A study to potential risk factors on the incidence malignant epithelial tumours adenocarcinomas of the oesophagus and gastric cardia was prepared by Zhang 1997. An increased risk of adenocarcinomas of the oesophagus and gastric cardia was found to be associated with hypertension, age, male gender, and Caucasian race, tobacco smoking. Iron deficiency was significantly associated with increased risk of both adenocarcinomas of the oesophagus and gastric cardia and adenocarcinomas of the distal stomach. Again iron supplementation is rather protective when regarding the risk for malignant epithelial tumours adenocarcinomas of the oesophagus and gastric cardia.

In a summary report by the Scientific Panel on Dietetic Products, Nutrition and Allergies of EFSA (2004) on the tolerable upper intake level of iron the adsorption of iron and its toxicity has been analysed. It was concluded that the evidence that suggests that luminal exposure to excessive iron plays a role in the development of colon carcinoma is limited and unconvincing. Few data are available for other cancers, and the evidence is unconvincing. Epidemiological associations between high iron intake and/or stores and increased risk of chronic diseases such as cardiovascular disease, type II diabetes and cancer of the gastrointestinal tract are not considered to provide convincing evidence of a causal relationship between iron intake or stores and such chronic diseases.
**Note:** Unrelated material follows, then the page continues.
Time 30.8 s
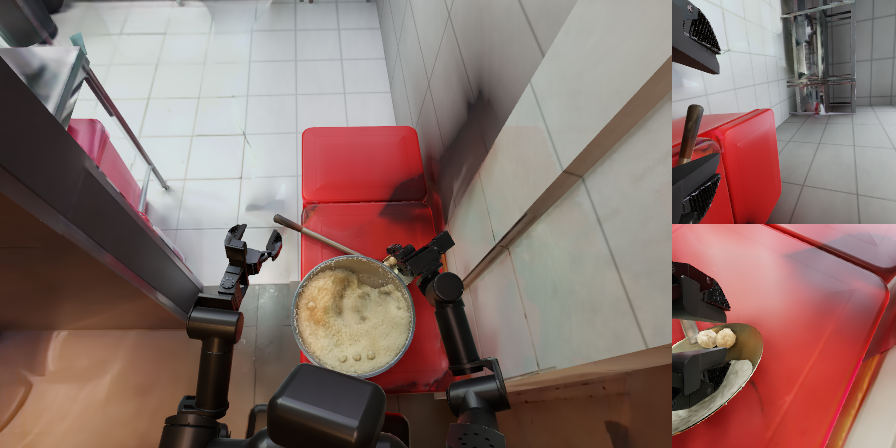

Boffetta 2004 conducted a large human – epidemiological study where workers involved in the manufacture of titanium dioxide were analysed for the risk for mortality from lung cancer. These workers frequently also come into contact with copperas (iron II sulphate). It was found that mortality from lung cancer did not increase with duration of employment or estimated cumulative exposure to TiO2 dust. So it was concluded that also concomitant exposure to copperas was without effect on the standardized mortality ratios.

 

 • summary:

Only one reliable carcinogenicity study in animals is available for FeCl3. It clearly shows that FeCl3 is not carcinogenic. Based on the category approach this result is used for read across to all other members of this category. This conclusion is validated by five human studies where the effect of oral exposure (4 studies) and inhalation exposure (Boffetta 2004) to iron species was analysed. In the case of the oral studies, iron supplementation is rather protective when regarding the risk of epithelial tumours in the upper digestive tract. In the inhalation study no negative effect of iron exposure on the risk of mortality from lung cancer. Taken together human and animal data are in agreement that iron is not carcinogenic and accordingly no classification is necessary for the iron salts of this category.


Justification for selection of carcinogenicity via oral route endpoint:
Only one reliable with restrictions study.